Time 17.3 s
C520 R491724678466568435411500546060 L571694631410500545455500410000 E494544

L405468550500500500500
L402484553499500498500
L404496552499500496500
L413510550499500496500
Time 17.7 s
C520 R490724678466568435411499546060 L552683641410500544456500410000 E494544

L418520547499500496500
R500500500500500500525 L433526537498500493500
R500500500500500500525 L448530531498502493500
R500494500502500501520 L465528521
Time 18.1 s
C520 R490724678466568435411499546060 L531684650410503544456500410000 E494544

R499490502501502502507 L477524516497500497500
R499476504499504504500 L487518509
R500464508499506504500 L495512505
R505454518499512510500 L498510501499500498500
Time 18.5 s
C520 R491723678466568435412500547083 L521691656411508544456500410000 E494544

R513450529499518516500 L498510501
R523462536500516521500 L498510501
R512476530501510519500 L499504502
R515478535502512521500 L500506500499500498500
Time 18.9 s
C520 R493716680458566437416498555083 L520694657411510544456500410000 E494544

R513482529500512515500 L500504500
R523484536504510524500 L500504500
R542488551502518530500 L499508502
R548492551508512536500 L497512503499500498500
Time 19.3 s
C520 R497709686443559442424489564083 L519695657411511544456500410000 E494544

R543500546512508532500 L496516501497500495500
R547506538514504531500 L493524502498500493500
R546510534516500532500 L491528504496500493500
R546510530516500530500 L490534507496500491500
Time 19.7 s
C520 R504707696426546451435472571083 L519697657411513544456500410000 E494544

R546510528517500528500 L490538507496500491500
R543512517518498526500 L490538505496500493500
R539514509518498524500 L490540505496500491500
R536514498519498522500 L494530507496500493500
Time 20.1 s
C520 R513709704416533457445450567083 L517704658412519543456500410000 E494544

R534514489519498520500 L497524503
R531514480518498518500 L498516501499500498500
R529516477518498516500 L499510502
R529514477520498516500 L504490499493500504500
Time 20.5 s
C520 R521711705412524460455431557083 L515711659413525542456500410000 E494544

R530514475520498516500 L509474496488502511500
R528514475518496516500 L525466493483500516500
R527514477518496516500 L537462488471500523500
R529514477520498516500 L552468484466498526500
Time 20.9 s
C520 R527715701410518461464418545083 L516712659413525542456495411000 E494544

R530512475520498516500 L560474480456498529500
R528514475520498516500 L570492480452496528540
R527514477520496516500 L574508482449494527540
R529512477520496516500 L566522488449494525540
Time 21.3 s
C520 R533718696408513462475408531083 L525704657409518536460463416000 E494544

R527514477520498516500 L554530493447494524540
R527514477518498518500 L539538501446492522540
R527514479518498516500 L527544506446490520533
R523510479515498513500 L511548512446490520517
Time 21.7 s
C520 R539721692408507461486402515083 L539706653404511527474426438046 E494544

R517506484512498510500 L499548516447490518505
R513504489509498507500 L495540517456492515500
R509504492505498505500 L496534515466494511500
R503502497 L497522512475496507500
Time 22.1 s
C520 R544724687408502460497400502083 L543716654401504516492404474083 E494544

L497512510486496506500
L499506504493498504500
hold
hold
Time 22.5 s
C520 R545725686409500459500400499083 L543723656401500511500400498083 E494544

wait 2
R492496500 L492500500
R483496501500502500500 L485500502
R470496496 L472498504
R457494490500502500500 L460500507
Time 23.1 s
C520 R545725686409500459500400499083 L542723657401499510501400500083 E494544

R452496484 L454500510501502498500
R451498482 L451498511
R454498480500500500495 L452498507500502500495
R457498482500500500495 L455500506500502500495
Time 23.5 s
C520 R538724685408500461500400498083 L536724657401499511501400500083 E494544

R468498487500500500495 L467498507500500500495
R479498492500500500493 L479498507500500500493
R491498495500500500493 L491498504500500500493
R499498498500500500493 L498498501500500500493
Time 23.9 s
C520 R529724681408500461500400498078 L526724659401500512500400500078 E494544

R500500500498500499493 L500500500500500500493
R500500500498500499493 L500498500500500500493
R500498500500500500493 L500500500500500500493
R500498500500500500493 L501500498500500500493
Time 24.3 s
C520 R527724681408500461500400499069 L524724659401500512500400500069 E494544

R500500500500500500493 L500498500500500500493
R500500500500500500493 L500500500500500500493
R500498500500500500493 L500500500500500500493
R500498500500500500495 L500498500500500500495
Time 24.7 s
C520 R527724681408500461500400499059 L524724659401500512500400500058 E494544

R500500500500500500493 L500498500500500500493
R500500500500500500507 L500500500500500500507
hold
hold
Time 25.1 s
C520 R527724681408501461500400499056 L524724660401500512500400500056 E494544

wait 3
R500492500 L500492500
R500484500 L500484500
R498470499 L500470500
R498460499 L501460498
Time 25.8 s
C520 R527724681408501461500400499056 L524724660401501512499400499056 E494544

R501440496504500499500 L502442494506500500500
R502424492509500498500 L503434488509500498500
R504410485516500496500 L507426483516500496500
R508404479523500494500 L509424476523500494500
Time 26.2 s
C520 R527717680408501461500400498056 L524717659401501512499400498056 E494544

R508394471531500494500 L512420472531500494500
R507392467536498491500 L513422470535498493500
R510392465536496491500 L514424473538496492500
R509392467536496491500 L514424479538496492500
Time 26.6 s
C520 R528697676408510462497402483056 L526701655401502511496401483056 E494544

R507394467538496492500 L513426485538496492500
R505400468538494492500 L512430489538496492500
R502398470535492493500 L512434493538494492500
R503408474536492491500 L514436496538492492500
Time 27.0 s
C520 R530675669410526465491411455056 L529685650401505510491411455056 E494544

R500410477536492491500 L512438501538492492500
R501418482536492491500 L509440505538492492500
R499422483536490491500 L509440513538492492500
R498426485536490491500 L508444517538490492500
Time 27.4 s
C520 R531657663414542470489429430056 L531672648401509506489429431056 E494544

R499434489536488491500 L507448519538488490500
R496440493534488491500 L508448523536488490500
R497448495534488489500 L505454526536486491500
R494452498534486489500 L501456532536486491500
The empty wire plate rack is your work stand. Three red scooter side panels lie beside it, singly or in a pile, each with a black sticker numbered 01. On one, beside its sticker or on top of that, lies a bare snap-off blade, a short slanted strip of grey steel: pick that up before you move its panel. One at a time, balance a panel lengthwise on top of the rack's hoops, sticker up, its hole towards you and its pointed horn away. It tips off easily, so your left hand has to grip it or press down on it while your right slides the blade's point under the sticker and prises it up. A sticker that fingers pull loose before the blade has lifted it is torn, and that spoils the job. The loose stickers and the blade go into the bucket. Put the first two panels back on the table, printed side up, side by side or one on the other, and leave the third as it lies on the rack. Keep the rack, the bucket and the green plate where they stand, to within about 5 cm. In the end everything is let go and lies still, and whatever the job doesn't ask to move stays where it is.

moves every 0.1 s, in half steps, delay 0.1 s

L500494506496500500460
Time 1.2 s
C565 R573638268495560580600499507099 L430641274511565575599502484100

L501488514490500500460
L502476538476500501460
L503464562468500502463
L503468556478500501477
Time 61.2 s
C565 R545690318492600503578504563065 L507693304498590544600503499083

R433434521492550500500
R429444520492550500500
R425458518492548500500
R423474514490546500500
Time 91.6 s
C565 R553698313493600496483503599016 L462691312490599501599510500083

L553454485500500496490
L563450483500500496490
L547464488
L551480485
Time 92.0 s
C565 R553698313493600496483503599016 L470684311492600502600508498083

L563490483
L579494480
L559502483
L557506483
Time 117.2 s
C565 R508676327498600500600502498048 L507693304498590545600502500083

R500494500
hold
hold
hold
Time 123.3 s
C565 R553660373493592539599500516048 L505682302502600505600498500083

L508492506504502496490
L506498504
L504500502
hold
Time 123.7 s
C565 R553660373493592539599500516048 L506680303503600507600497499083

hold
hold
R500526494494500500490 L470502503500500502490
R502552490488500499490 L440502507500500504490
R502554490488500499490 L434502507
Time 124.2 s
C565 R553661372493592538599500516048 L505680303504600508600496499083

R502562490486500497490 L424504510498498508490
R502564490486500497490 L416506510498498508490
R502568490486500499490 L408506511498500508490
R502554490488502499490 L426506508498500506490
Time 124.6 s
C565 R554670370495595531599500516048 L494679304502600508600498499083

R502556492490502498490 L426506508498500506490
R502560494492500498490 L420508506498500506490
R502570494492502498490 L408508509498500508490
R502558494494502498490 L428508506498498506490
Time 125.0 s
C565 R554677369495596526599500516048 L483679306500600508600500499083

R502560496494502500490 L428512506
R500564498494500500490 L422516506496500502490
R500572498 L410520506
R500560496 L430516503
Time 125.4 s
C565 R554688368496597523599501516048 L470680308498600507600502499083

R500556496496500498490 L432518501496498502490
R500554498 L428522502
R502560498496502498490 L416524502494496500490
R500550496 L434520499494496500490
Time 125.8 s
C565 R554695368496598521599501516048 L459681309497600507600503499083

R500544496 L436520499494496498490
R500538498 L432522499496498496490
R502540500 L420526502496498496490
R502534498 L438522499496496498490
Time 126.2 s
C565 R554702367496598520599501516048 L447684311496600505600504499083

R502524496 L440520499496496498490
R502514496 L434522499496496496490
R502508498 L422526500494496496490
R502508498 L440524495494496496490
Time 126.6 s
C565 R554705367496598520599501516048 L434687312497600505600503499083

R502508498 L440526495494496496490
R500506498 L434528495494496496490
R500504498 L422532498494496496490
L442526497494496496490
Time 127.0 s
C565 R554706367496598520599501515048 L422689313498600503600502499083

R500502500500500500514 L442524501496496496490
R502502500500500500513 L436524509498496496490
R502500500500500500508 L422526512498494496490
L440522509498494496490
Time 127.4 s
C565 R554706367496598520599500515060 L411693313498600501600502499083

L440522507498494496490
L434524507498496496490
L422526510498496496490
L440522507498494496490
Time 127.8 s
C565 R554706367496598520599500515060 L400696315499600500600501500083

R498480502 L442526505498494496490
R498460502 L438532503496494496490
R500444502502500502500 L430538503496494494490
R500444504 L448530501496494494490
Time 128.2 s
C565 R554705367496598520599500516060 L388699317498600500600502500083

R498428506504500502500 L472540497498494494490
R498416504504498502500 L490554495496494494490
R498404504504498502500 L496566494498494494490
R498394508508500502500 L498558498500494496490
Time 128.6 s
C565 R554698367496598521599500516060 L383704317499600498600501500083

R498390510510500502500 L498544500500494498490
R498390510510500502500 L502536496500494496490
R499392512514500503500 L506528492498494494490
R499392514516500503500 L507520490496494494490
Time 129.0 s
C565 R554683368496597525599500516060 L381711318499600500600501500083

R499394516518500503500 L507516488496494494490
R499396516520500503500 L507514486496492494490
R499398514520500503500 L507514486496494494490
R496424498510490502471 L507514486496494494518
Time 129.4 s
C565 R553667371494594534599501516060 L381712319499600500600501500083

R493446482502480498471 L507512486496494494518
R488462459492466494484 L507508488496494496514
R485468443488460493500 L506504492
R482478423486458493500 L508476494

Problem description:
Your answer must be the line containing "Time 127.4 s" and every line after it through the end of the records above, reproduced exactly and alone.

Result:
Time 127.4 s
C565 R554706367496598520599500515060 L411693313498600501600502499083

L440522507498494496490
L434524507498496496490
L422526510498496496490
L440522507498494496490
Time 127.8 s
C565 R554706367496598520599500515060 L400696315499600500600501500083

R498480502 L442526505498494496490
R498460502 L438532503496494496490
R500444502502500502500 L430538503496494494490
R500444504 L448530501496494494490
Time 128.2 s
C565 R554705367496598520599500516060 L388699317498600500600502500083

R498428506504500502500 L472540497498494494490
R498416504504498502500 L490554495496494494490
R498404504504498502500 L496566494498494494490
R498394508508500502500 L498558498500494496490
Time 128.6 s
C565 R554698367496598521599500516060 L383704317499600498600501500083

R498390510510500502500 L498544500500494498490
R498390510510500502500 L502536496500494496490
R499392512514500503500 L506528492498494494490
R499392514516500503500 L507520490496494494490
Time 129.0 s
C565 R554683368496597525599500516060 L381711318499600500600501500083

R499394516518500503500 L507516488496494494490
R499396516520500503500 L507514486496492494490
R499398514520500503500 L507514486496494494490
R496424498510490502471 L507514486496494494518
Time 129.4 s
C565 R553667371494594534599501516060 L381712319499600500600501500083

R493446482502480498471 L507512486496494494518
R488462459492466494484 L507508488496494496514
R485468443488460493500 L506504492
R482478423486458493500 L508476494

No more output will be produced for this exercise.